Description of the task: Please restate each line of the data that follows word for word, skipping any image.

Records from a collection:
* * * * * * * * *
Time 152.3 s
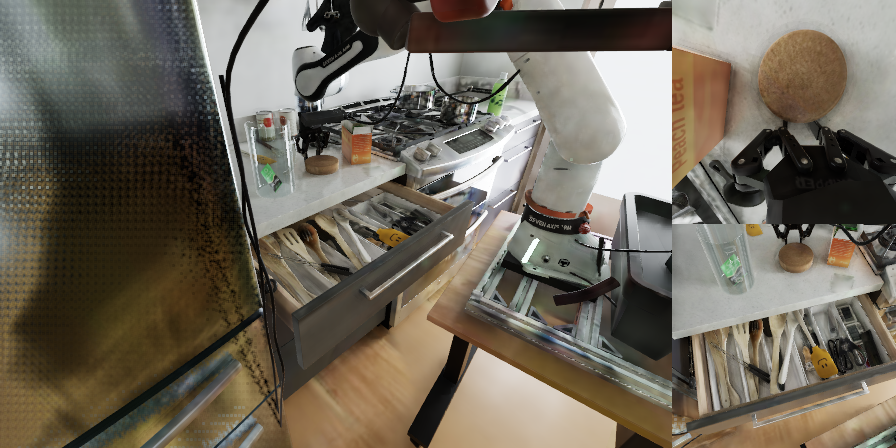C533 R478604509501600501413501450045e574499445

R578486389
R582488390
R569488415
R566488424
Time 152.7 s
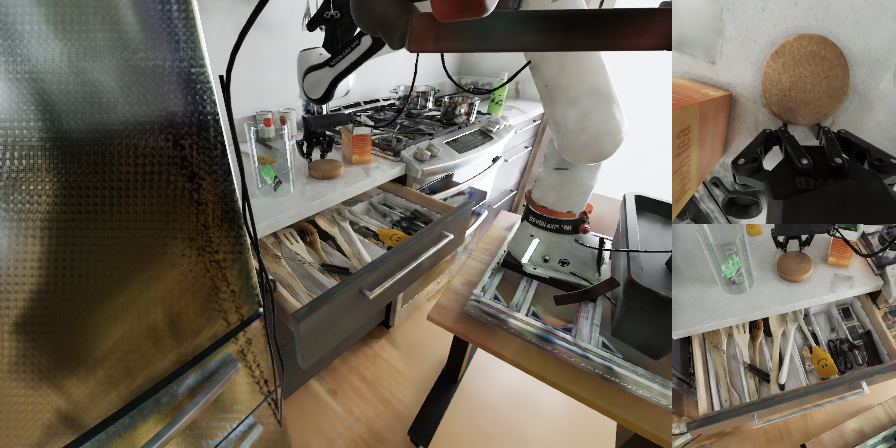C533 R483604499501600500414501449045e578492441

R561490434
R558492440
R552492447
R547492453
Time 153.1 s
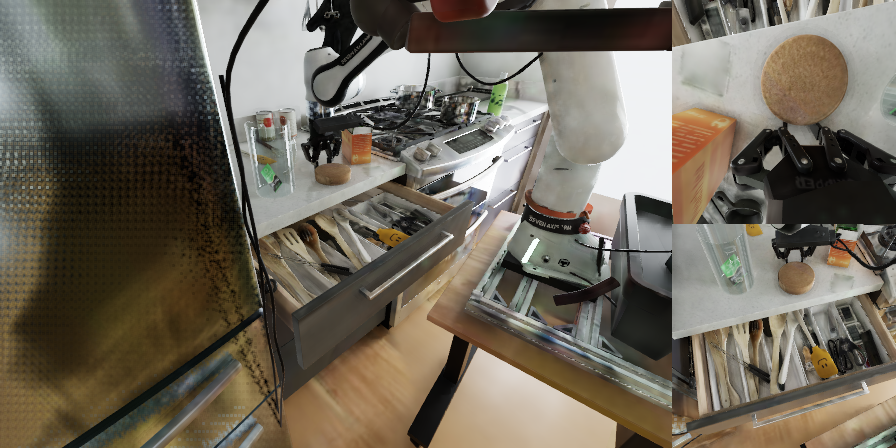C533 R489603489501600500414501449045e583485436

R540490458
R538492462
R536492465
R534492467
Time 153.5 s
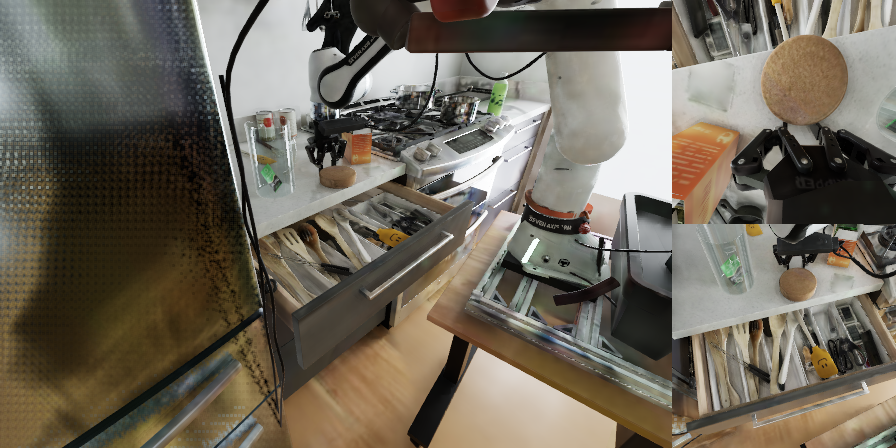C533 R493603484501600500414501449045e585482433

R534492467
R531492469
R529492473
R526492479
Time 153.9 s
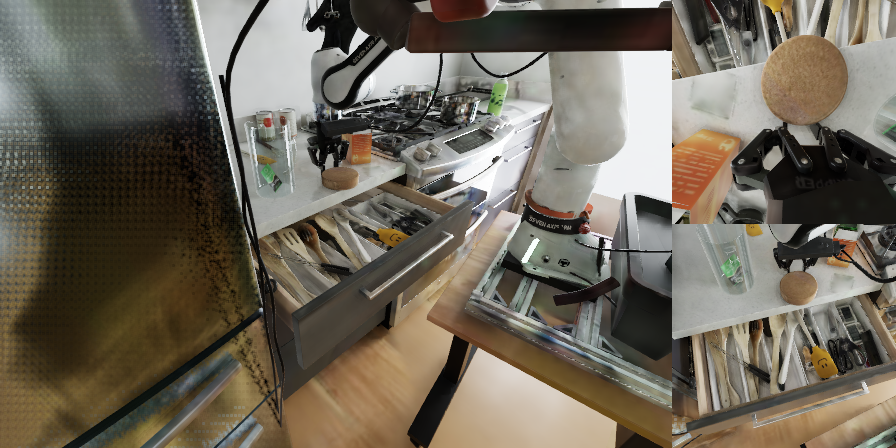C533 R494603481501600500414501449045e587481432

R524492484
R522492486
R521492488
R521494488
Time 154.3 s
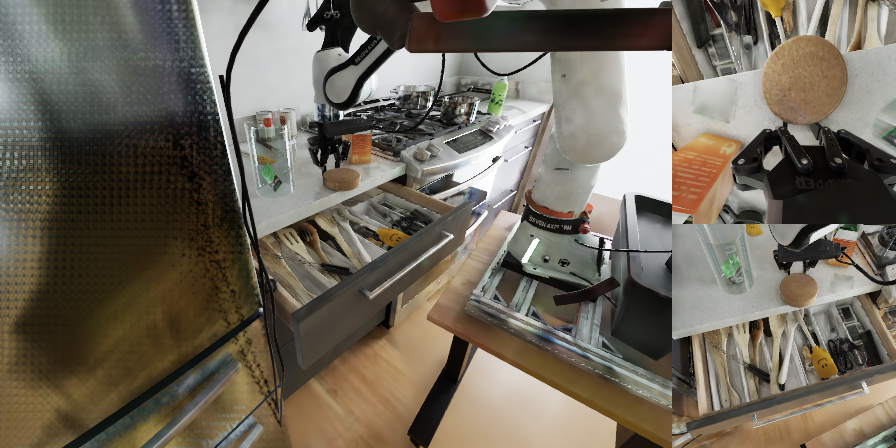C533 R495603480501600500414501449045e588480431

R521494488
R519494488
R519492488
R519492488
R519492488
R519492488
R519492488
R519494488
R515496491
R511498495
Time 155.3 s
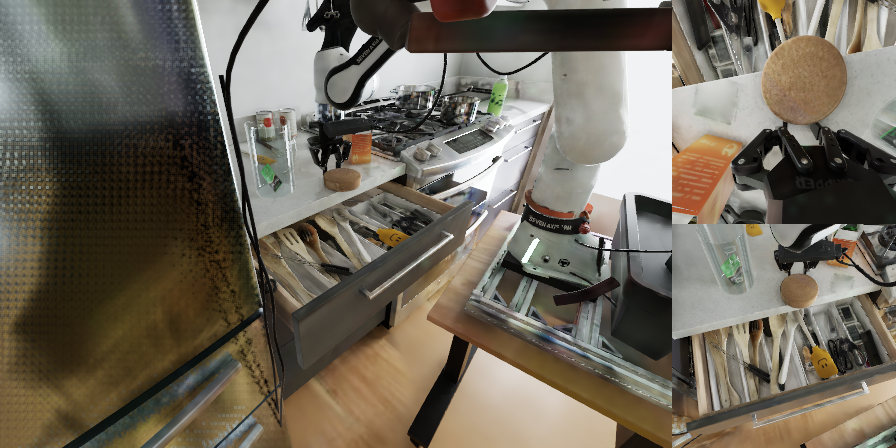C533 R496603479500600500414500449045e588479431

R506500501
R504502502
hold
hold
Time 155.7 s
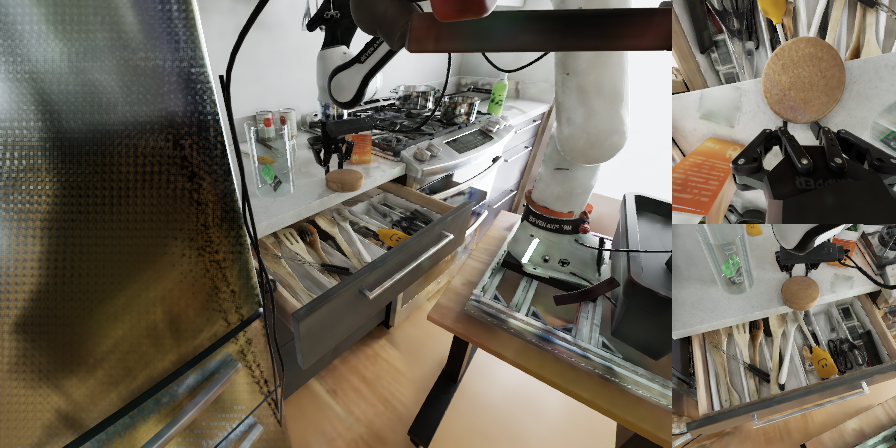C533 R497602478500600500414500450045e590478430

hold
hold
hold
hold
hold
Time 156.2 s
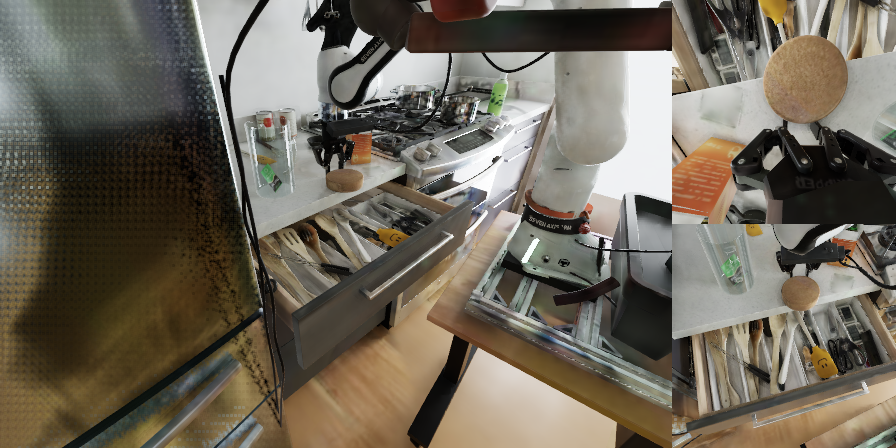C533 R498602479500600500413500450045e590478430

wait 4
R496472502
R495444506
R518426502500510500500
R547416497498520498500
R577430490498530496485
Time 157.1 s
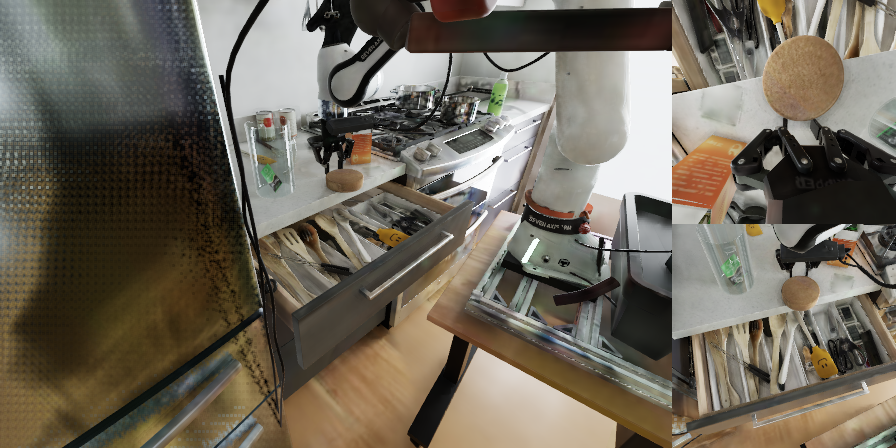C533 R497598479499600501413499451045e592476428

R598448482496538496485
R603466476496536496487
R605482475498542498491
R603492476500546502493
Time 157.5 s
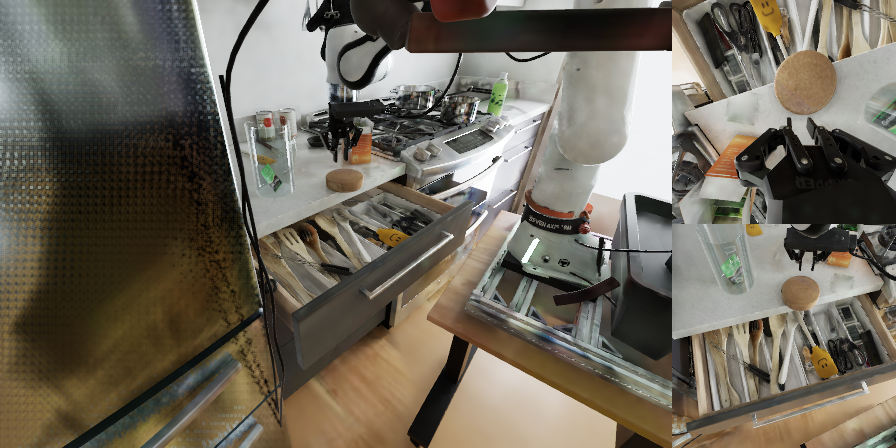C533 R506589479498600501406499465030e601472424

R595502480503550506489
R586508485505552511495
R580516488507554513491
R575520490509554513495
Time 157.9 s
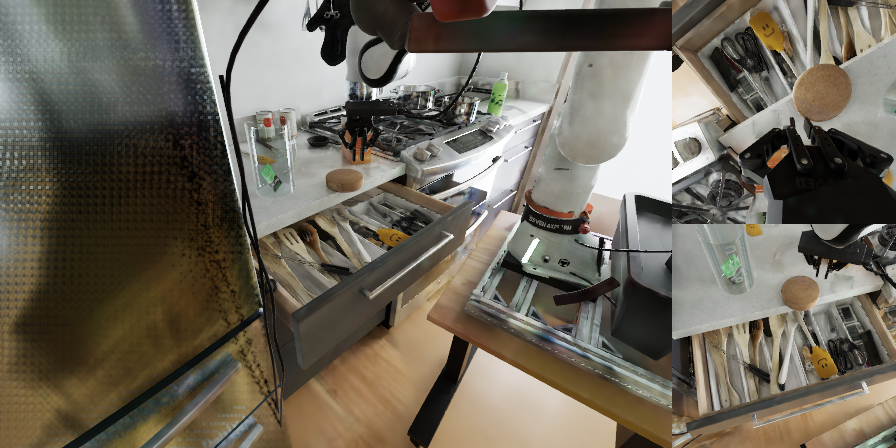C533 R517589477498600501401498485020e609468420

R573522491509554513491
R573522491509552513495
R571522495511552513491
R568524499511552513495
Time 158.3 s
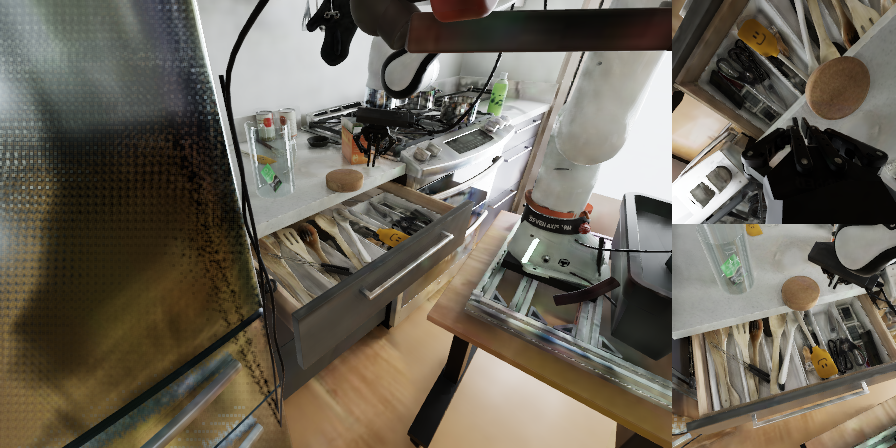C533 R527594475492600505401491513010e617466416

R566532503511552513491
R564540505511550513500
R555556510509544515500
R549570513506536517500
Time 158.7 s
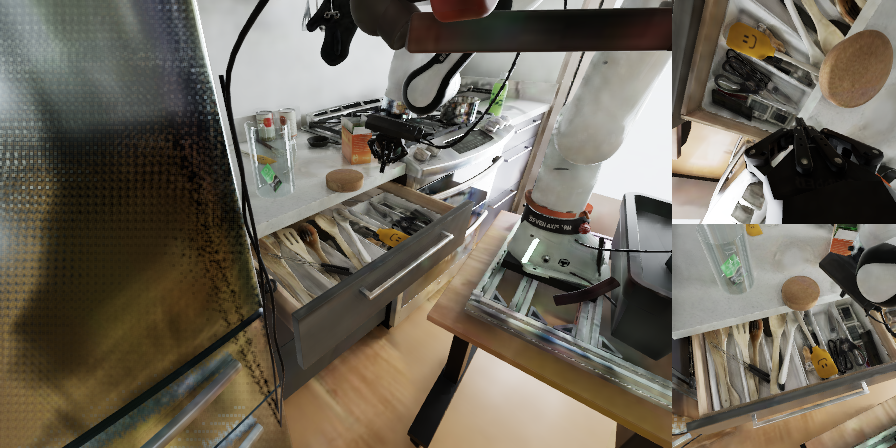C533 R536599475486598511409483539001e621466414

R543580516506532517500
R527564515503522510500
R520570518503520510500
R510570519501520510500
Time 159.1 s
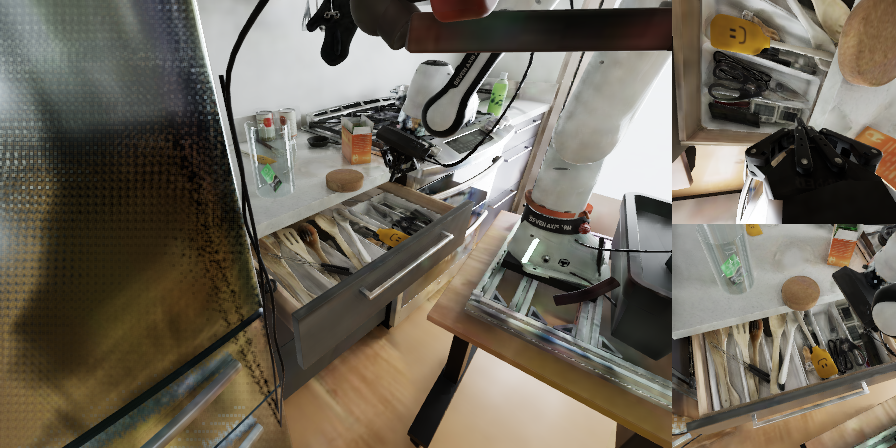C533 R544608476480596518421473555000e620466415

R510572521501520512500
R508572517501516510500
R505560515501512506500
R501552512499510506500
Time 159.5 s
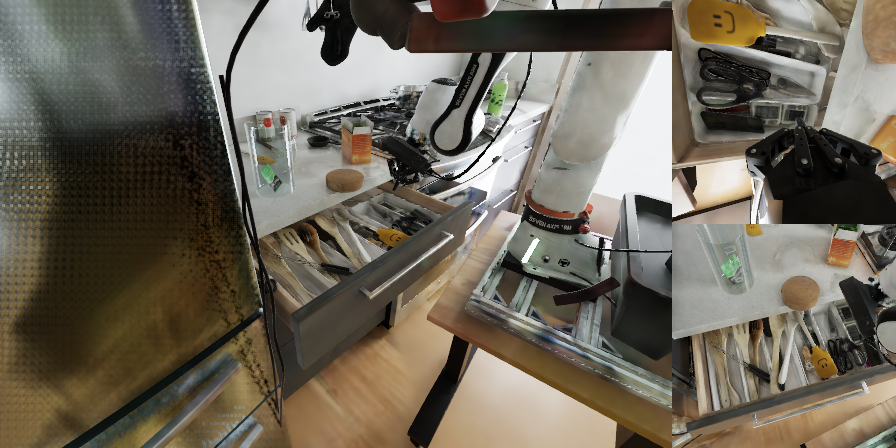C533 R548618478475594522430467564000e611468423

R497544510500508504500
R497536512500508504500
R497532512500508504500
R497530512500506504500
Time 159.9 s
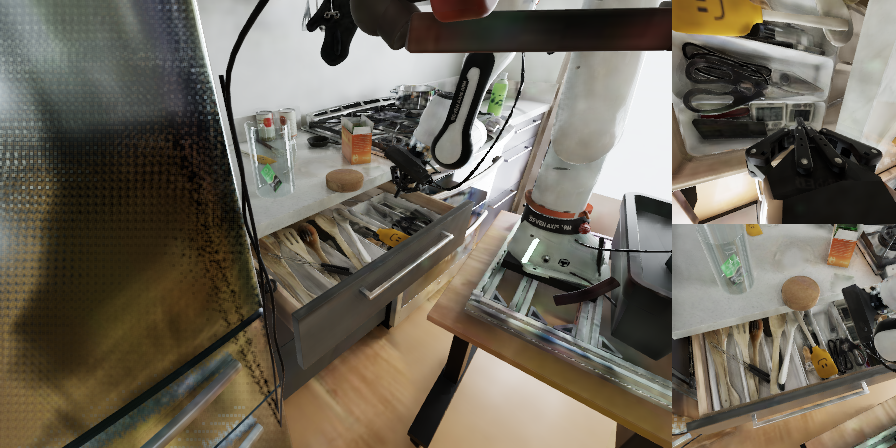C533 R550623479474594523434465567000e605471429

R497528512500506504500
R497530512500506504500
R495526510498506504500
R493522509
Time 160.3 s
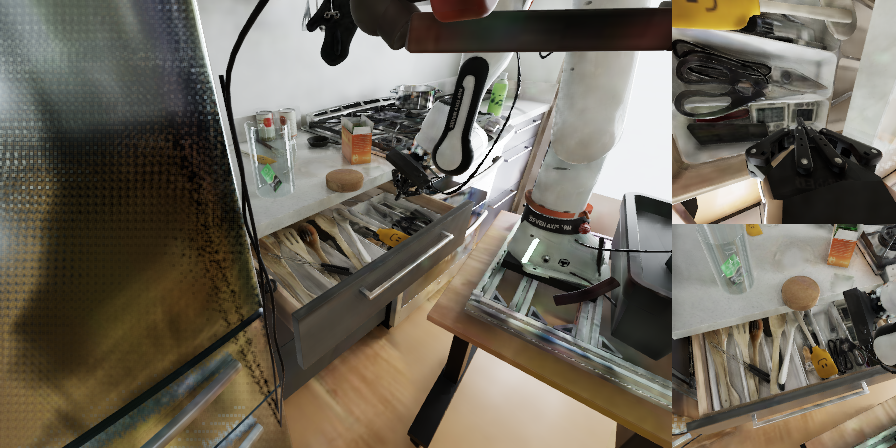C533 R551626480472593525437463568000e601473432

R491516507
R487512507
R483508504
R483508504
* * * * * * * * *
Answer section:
Time 152.3 s
C533 R478604509501600501413501450045e574499445

R578486389
R582488390
R569488415
R566488424
Time 152.7 s
C533 R483604499501600500414501449045e578492441

R561490434
R558492440
R552492447
R547492453
Time 153.1 s
C533 R489603489501600500414501449045e583485436

R540490458
R538492462
R536492465
R534492467
Time 153.5 s
C533 R493603484501600500414501449045e585482433

R534492467
R531492469
R529492473
R526492479
Time 153.9 s
C533 R494603481501600500414501449045e587481432

R524492484
R522492486
R521492488
R521494488
Time 154.3 s
C533 R495603480501600500414501449045e588480431

R521494488
R519494488
R519492488
R519492488
R519492488
R519492488
R519492488
R519494488
R515496491
R511498495
Time 155.3 s
C533 R496603479500600500414500449045e588479431

R506500501
R504502502
hold
hold
Time 155.7 s
C533 R497602478500600500414500450045e590478430

hold
hold
hold
hold
hold
Time 156.2 s
C533 R498602479500600500413500450045e590478430

wait 4
R496472502
R495444506
R518426502500510500500
R547416497498520498500
R577430490498530496485
Time 157.1 s
C533 R497598479499600501413499451045e592476428

R598448482496538496485
R603466476496536496487
R605482475498542498491
R603492476500546502493
Time 157.5 s
C533 R506589479498600501406499465030e601472424

R595502480503550506489
R586508485505552511495
R580516488507554513491
R575520490509554513495
Time 157.9 s
C533 R517589477498600501401498485020e609468420

R573522491509554513491
R573522491509552513495
R571522495511552513491
R568524499511552513495
Time 158.3 s
C533 R527594475492600505401491513010e617466416

R566532503511552513491
R564540505511550513500
R555556510509544515500
R549570513506536517500
Time 158.7 s
C533 R536599475486598511409483539001e621466414

R543580516506532517500
R527564515503522510500
R520570518503520510500
R510570519501520510500
Time 159.1 s
C533 R544608476480596518421473555000e620466415

R510572521501520512500
R508572517501516510500
R505560515501512506500
R501552512499510506500
Time 159.5 s
C533 R548618478475594522430467564000e611468423

R497544510500508504500
R497536512500508504500
R497532512500508504500
R497530512500506504500
Time 159.9 s
C533 R550623479474594523434465567000e605471429

R497528512500506504500
R497530512500506504500
R495526510498506504500
R493522509
Time 160.3 s
C533 R551626480472593525437463568000e601473432

R491516507
R487512507
R483508504
R483508504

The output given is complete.